The Stonewall riots are now the stuff of myth. Many of the most commonly held beliefs are probably untrue. But here’s what we know for sure.

  • In 1969, it was illegal to operate any business catering to homosexuals in New York City — as it still is today in many places in the world. The standard procedure was for New York City’s finest to raid these establishments on a regular basis. They’d arrest a few of the most obvious ‘types’ harass the others and shake down the owners for money, then they’d let the bar open as usual by the next day.
  • Myth has it that the majority of the patrons at the Stonewall Inn were black and Hispanic drag queens. Actually, most of the patrons were probably young, college-age white guys lookin for a thrill and an evening out of the closet, along with the usual cadre of drag queens and hustlers. It was reasonably safe to socialize at the Stonewall Inn for them, because when it was raided the drag queens and bull-dykes were far more likely to be arrested then they were.
  • After midnight June 27-28, 1969, the New York Tactical Police Force called a raid on The Stonewall Inn at 55 Christopher Street in NYC. Many of the patrons who escaped the raid stood around to witness the police herding the “usual suspects” into the waiting paddywagons. There had recently been several scuffles where similar groups of people resisted arrest in both Los Angeles and New York.
  • Stonewall was unique because it was the first time gay people, as a group, realized that what threatened drag queens and bull-dykes threatened them all.
  • Many of the onlookers who took on the police that night weren’t even homosexual. Greenwich Village was home to many left-leaning young people who had cut their political teeth in the civil rights, anti-war and women’s lib movements.
  • As people tied to stop the arrests, the mêlée erupted. The police barricaded themselves inside the bar. The crowd outside attempted to burn it down. Eventually, police reinforcements arrived to disperse the crowd. But this just shattered the protesters into smaller groups that continued to mill around the streets of the village.
  • A larger crowd assembled outside the Stonewall the following night. This time young gay men and women came to protest the raids that were commonplace in the city. They held hands, kissed and formed a mock chorus line singing; “We are the Stonewall Girls/We wear our hair in curls/We have no underwear/We show our pubic hair.” Don’t ‘cha just love it?
  • Police successfully dispersed this group without incident. But the print media picked up the story. Articles appeared in the NY Post, Daily News and The Village Voice. Theses helped galvanize the community to rally and fight back.
  • Within a few days, representatives of the Mattachine Society and the Daughters of Bilitis (two of the country’s first homophile rights groups) organized the city’s first ever “Gay Power” rally in Washington Square. Some give hundred protesters showed up; many of them gay and lesbians.

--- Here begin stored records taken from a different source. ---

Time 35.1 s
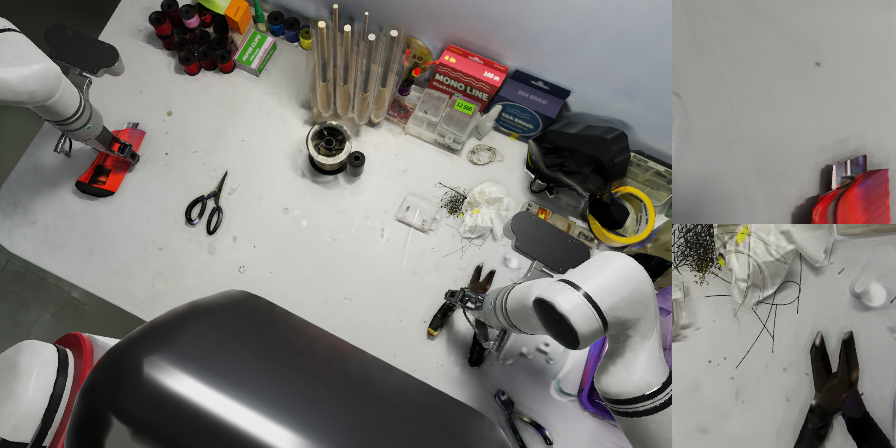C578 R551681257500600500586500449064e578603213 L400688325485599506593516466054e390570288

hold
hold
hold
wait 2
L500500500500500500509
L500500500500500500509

stonewall02.jpgThe riots led to calls for homosexual liberation. Fliers appeared with the message: “Do you think homosexuals are revolting? You bet your sweet ass we are!” And the rest, boys and girls, is as they say is history.

During the first year after Stonewall, a whole new generation of organizations emerged, many identifying themselves for the first time as “Gay.” This not only denoted sexual orientation, but a radical way to self-identify with a growing sense of open political activism. Older, more staid homophile groups soon began to make way for the more militant groups like the Gay Liberation Front.

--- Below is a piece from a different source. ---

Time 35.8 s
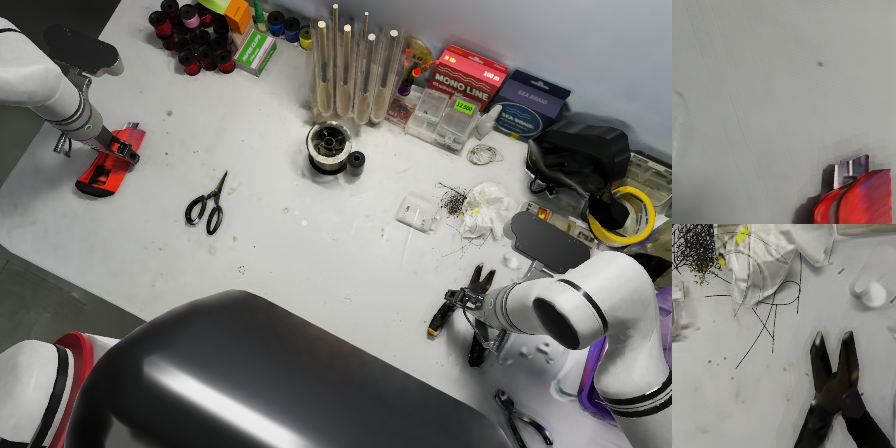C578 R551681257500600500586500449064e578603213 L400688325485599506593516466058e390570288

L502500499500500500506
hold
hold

The vast majority of these new activists were under thirty; dr dick’s generation, don’t cha know. We were new to political organizing and didn’t know that this was as ground-breaking as it was. Many groups formed on colleges campuses and in big cities around the world.

By the following summer, 1970, groups in at least eight American cities staged simultaneous events commemorating the Stonewall riots on the last Sunday in June. The events varied from a highly political march of three to five thousand in New York to a parade with floats for 1200 in Los Angeles. Seven thousand showed up in San Francisco.